I agree sentimentally with Ghislain.  The time spent in a barrier should conceptually be some wait time, which can be very long (possibly on the order of milliseconds or even seconds), and the time to execute the barrier operations, which should essentially be "instantaneous" on some time scale... in any case, very fast (probably on the order of microseconds).  The "laggard" who holds up the barrier operation should report a very fast time.  The other processes might show very much longer times, depending on how well synchronized they were.  At least one, however, should be "fast".

I agree with others that it'd be nice to know the time units so that we can judge the speeds.

Anyhow, is this on the first barrier of the program?  If one repeats the timing operation several times in succession, do the barrier times remain high?

On 09/08/11 10:27, Jai Dayal wrote:
what tick value are you using (i.e., what units are you using?)

On Thu, Sep 8, 2011 at 10:25 AM, Ghislain Lartigue <ghislain.lartigue@coria.fr> wrote:
Thanks,

I understand this but the delays that I measure are huge compared to a classical ack procedure... (1000x more)
And this is repeatable: as far as I understand it, this shows that the network is not involved.

Ghislain.


Le 8 sept. 2011 à 16:16, Teng Ma a écrit :

> I guess you forget to count the "leaving time"(fan-out).  When everyone
> hits the barrier, it still needs "ack" to leave.  And remember in most
> cases, leader process will send out "acks" in a sequence way.  It's very
> possible:
>
> P0 barrier time = 29 + send/recv ack 0
> P1 barrier time = 14 + send ack 0  + send/recv ack 1
> P2 barrier time = 0 + send ack 0 + send ack 1 + send/recv ack 2
>
> That's your measure time.
>
> Teng
>> This problem as nothing to do with stdout...
>>
>> Example with 3 processes:
>>
>> P0 hits barrier at t=12
>> P1 hits barrier at t=27
>> P2 hits barrier at t=41
>>
>> In this situation:
>> P0 waits 41-12 = 29
>> P1 waits 41-27 = 14
>> P2 waits 41-41 = 00
>
>
>
>> So I should see something  like (no ordering is expected):
>> barrier_time = 14
>> barrier_time = 00
>> barrier_time = 29
>>
>> But what I see is much more like
>> barrier_time = 22
>> barrier_time = 29
>> barrier_time = 25
>>
>> See?
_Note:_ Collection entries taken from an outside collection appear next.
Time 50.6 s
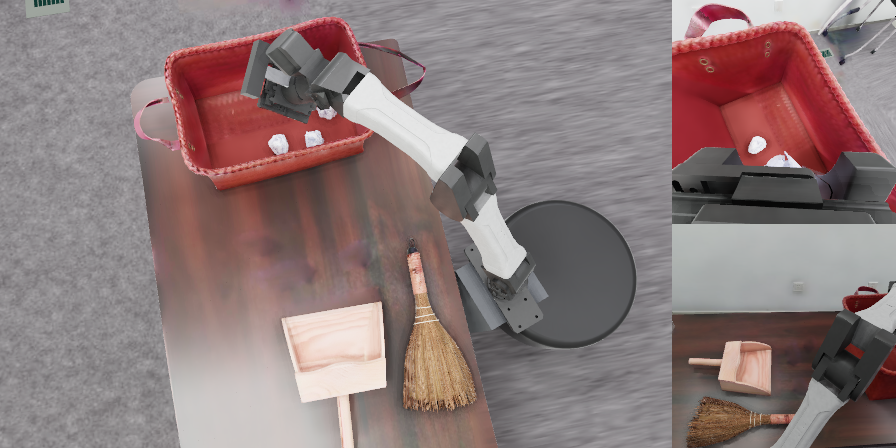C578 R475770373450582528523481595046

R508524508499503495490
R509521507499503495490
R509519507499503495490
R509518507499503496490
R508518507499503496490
No process has a barrier_time equal to zero !!!
>>
>>
>>
>> Le 8 sept. 2011 à 14:55, Jeff Squyres a écrit :
>>
>>> The order in which you see stdout printed from mpirun is not necessarily
>>> reflective of what order things were actually printers.  Remember that
>>> the stdout from each MPI process needs to flow through at least 3
>>> processes and potentially across the network before it is actually
>>> displayed on mpirun's stdout.
>>>
>>> MPI process -> local Open MPI daemon -> mpirun -> printed to mpirun's
>>> stdout
>>>
>>> Hence, the ordering of stdout can get transposed.
>>>
>>>
>>> On Sep 8, 2011, at 8:49 AM, Ghislain Lartigue wrote:
>>>
>>>> Thank you for this explanation but indeed this confirms that the LAST
>>>> process that hits the barrier should go through nearly instantaneously
>>>> (except for the broadcast time for the acknowledgment signal).
>>>> And this is not what happens in my code : EVERY process waits for a
>>>> very long time before going through the barrier (thousands of times
>>>> more than a broadcast)...
>>>>
>>>>
>>>> Le 8 sept. 2011 à 14:26, Jeff Squyres a écrit :
>>>>
>>>>> Order in which processes hit the barrier is only one factor in the
>>>>> time it takes for that process to finish the barrier.
>>>>>
>>>>> An easy way to think of a barrier implementation is a "fan in/fan out"
>>>>> model.  When each nonzero rank process calls MPI_BARRIER, it sends a
>>>>> message saying "I have hit the barrier!" (it usually sends it to its
>>>>> parent in a tree of all MPI processes in the communicator, but you can
>>>>> simplify this model and consider that it sends it to rank 0).  Rank 0
>>>>> collects all of these messages.  When it has messages from all
>>>>> processes in the communicator, it sends out "ok, you can leave the
>>>>> barrier now" messages (again, it's usually via a tree distribution,
>>>>> but you can pretend that it directly, linearly sends a message to each
>>>>> peer process in the communicator).
>>>>>
>>>>> Hence, the time that any individual process spends in the communicator
>>>>> is relative to when every other process enters the communicator.  But
>>>>> it's also dependent upon communication speed, congestion in the
>>>>> network, etc.
>>>>>
>>>>>
>>>>> On Sep 8, 2011, at 6:20 AM, Ghislain Lartigue wrote:
>>>>>
>>>>>> Hello,
>>>>>>
>>>>>> at a given point in my (Fortran90) program, I write:
>>>>>>
>>>>>> ===================
>>>>>> start_time = MPI_Wtime()
>>>>>> call MPI_BARRIER(...)
>>>>>> new_time = MPI_Wtime() - start_time
>>>>>> write(*,*) "barrier time =",new_time
>>>>>> ==================
>>>>>>
>>>>>> and then I run my code...
>>>>>>
>>>>>> I expected that the values of "new_time" would range from 0 to Tmax
>>>>>> (1700 in my case)
>>>>>> As I understand it, the first process that hits the barrier should
>>>>>> print Tmax and the last process that hits the barrier should print 0
>>>>>> (or a very low value).
>>>>>>
>>>>>> But this is not the case: all processes print values in the range
>>>>>> 1400-1700!
>>>>>>
>>>>>> Any explanation?
>>>>>>
>>>>>> Thanks,
>>>>>> Ghislain.
>>>>>>
>>>>>> PS:
>>>>>> This small code behaves perfectly in other parts of my code...